The key to understanding ggplot2 is thinking about a figure in layers. This idea may be familiar to you if you have used image editing programs like Photoshop, Illustrator, or Inkscape.

Let’s load ggplot2 and the gapminder dataset and create our first plot:

# First we'll load the gapminder data and the ggplot2 library
library(gapminder)
library(ggplot2)
# library(tidyverse) contains ggplot2 too!
ggplot(data = gapminder, aes(x = gdpPercap, y = lifeExp)) +
  geom_point()

So the first thing we do is call the ggplot function. This function lets R know that we’re creating a new plot, and any of the arguments we give the ggplot function are the global options for the plot: they apply to all layers on the plot.

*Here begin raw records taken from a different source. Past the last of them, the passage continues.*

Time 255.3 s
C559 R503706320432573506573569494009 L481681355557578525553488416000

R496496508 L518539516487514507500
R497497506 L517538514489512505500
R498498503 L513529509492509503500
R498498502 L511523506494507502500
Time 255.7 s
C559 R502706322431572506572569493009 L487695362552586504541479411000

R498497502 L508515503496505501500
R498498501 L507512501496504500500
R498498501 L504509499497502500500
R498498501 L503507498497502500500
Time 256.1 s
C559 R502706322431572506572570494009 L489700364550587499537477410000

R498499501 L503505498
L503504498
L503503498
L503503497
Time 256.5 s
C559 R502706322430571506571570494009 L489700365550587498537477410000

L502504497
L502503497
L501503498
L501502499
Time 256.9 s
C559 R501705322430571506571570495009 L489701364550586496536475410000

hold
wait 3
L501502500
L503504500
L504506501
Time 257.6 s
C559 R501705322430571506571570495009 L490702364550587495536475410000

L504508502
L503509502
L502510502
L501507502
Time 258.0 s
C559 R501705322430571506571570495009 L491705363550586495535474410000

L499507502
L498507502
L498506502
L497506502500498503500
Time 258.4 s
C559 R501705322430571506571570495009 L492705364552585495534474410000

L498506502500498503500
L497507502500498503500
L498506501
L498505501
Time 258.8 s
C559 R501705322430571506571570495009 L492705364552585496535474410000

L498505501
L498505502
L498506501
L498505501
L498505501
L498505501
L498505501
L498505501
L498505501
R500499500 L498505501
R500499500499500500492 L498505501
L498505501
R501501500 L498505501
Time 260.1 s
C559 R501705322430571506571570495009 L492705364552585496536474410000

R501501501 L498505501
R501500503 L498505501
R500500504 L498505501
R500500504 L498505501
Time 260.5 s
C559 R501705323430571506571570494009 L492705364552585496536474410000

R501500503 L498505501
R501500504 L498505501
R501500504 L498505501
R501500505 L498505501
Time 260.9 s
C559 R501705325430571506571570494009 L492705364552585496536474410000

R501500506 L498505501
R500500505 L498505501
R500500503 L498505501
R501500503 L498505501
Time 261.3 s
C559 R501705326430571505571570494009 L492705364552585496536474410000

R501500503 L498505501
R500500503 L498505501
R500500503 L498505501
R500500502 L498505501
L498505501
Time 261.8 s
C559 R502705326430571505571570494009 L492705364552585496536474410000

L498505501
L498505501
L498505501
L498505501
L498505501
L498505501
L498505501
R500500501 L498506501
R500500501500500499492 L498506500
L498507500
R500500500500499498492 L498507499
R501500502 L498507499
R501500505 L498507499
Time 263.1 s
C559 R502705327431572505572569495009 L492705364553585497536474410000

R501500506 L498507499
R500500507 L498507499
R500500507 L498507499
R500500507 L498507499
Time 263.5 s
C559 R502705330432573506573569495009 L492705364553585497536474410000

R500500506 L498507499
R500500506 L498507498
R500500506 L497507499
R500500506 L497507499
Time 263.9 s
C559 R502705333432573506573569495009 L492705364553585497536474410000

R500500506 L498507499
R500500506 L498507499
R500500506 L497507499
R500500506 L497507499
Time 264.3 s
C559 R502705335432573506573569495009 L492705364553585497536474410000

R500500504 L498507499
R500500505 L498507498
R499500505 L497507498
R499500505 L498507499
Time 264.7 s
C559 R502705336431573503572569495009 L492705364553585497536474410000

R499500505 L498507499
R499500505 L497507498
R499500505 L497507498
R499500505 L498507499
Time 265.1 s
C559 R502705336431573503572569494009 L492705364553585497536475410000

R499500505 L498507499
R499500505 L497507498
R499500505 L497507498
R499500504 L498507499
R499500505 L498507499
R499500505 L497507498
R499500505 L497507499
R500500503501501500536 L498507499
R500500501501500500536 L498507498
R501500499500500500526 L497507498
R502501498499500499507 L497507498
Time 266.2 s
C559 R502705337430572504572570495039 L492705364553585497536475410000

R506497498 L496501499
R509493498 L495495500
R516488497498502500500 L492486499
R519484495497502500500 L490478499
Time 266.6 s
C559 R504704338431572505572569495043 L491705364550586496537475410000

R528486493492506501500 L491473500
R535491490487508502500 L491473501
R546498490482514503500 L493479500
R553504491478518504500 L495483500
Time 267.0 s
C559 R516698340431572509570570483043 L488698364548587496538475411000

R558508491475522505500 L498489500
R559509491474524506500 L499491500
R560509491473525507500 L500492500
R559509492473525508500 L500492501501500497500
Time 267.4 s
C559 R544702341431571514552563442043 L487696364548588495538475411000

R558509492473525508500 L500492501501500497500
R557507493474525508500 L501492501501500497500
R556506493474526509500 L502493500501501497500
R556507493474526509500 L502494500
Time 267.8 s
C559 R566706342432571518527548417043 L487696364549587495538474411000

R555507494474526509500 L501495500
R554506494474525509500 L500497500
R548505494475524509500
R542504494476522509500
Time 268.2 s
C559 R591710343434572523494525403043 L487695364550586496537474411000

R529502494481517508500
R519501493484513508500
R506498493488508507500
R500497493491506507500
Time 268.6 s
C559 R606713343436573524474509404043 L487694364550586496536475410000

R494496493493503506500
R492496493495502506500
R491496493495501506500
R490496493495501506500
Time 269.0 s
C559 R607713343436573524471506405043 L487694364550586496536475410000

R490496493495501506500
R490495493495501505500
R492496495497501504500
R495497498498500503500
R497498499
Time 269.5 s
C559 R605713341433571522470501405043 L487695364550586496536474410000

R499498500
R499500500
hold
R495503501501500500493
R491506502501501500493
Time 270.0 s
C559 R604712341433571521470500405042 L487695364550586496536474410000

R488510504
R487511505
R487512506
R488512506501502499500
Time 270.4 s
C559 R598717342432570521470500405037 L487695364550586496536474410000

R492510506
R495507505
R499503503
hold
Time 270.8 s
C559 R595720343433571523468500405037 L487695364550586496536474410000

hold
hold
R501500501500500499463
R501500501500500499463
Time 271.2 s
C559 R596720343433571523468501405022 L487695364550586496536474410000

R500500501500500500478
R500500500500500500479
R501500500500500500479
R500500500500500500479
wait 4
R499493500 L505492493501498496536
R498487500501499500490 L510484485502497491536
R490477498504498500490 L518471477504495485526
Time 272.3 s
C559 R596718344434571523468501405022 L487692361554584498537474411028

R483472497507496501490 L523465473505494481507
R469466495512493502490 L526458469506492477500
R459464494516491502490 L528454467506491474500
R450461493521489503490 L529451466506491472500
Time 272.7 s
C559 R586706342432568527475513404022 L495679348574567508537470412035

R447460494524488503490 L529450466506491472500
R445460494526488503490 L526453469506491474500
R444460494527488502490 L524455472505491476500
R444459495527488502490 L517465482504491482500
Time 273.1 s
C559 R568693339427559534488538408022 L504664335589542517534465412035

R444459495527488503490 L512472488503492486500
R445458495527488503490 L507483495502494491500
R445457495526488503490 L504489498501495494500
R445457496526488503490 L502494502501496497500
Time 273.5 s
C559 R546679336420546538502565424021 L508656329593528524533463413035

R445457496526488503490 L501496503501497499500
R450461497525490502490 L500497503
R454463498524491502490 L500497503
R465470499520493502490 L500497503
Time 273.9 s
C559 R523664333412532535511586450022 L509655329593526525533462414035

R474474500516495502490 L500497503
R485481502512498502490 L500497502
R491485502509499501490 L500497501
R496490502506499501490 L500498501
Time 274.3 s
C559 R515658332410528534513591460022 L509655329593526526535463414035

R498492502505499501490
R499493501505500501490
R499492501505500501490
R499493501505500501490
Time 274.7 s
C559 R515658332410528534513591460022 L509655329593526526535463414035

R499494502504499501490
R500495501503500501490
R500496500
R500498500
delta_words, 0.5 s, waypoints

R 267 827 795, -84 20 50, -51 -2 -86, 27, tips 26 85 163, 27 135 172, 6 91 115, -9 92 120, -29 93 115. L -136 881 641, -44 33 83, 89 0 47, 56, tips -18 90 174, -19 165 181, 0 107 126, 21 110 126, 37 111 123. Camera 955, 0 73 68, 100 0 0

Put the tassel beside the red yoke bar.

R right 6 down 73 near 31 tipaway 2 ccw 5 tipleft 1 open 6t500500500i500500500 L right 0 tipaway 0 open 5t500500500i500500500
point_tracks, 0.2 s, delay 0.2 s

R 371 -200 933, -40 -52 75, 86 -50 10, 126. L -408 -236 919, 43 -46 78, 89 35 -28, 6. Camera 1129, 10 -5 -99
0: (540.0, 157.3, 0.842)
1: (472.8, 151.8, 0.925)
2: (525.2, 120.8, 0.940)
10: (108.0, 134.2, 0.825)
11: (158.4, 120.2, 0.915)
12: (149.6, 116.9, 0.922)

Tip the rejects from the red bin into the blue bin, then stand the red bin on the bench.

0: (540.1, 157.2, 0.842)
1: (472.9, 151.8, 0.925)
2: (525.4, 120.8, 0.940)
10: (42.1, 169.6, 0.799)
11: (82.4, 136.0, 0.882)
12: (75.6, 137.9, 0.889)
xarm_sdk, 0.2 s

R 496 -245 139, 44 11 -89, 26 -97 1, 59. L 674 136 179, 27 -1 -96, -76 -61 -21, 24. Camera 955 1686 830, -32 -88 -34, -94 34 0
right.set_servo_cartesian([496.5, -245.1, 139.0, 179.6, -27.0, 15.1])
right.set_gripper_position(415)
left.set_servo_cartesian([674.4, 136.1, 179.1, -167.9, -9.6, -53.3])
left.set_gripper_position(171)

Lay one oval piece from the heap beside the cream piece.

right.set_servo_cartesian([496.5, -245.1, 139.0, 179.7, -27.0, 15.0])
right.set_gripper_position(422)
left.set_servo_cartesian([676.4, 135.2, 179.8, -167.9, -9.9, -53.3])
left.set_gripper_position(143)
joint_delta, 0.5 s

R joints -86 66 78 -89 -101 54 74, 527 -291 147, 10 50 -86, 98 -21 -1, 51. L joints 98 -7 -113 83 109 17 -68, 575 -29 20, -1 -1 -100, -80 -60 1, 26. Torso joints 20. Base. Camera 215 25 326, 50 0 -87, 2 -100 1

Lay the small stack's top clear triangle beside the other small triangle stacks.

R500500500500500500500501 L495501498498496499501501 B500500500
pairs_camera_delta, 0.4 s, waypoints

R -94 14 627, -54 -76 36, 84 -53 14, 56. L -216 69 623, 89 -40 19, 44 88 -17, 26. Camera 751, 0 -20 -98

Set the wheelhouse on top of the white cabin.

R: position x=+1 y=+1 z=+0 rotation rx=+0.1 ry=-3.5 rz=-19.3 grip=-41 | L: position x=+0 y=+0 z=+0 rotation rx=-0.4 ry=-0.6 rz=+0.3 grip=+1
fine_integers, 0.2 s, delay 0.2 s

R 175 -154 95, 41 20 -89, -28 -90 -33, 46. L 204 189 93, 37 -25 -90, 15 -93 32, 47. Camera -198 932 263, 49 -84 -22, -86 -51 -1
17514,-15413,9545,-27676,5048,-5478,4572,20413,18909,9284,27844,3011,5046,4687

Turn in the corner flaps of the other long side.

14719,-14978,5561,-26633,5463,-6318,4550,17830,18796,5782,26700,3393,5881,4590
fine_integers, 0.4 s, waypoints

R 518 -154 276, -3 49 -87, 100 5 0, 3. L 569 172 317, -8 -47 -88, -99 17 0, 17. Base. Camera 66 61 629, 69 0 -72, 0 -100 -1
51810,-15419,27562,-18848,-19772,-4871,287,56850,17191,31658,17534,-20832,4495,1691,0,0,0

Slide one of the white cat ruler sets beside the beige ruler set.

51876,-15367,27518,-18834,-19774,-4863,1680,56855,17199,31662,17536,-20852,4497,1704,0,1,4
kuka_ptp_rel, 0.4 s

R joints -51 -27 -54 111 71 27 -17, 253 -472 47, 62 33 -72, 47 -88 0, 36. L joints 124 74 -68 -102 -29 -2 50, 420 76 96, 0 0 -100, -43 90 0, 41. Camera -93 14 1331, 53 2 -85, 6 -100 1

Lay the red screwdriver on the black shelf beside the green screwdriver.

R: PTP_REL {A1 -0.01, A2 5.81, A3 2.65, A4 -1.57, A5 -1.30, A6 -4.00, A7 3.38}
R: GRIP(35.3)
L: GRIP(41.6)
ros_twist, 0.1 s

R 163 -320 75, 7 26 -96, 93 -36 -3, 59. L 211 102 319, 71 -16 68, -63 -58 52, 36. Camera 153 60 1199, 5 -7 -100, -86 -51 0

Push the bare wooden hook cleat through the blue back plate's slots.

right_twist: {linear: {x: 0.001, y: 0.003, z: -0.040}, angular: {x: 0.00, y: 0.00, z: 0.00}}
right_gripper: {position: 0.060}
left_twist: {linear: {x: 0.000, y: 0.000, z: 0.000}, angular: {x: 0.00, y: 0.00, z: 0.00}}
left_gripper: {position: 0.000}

We’ve passed in two arguments to ggplot. First, we tell ggplot what data we want to show on our figure, in this example the gapminder data we read in earlier. For the second argument we passed in the aes function, which tells ggplot how variables in the data map to aesthetic properties of the figure, in this case the x and y locations. Here we told ggplot we want to plot the “gdpPercap” column of the gapminder data frame on the x-axis, and the “lifeExp” column on the y-axis. Notice that we didn’t need to explicitly pass aes these columns (e.g. x = gapminder[, "gdpPercap"]), this is because ggplot is smart enough to know to look in the data for that column!

By itself, the call to ggplot isn’t enough to draw a figure:

ggplot(data = gapminder, aes(x = gdpPercap, y = lifeExp))

We need to tell ggplot how we want to visually represent the data, which we do by adding a new geom layer. In our example, we used geom_point, which tells ggplot we want to visually represent the relationship between x and y as a scatter plot of points:

ggplot(data = gapminder, aes(x = gdpPercap, y = lifeExp)) +
  geom_point()+
  scale_x_log10()

There are also built-in axis transformation methods, for example:

  • scale_y_sqrt()
  • scale_y_reverse()

Not all transformations are built (eg. log2() transformation), in which case we can also do this:

ggplot(data = gapminder, aes(x = log2(gdpPercap), y = lifeExp)) +
  geom_point()


Check-in 1

Fill in the blank to create a scatter plot showing changes in life expectancy over time.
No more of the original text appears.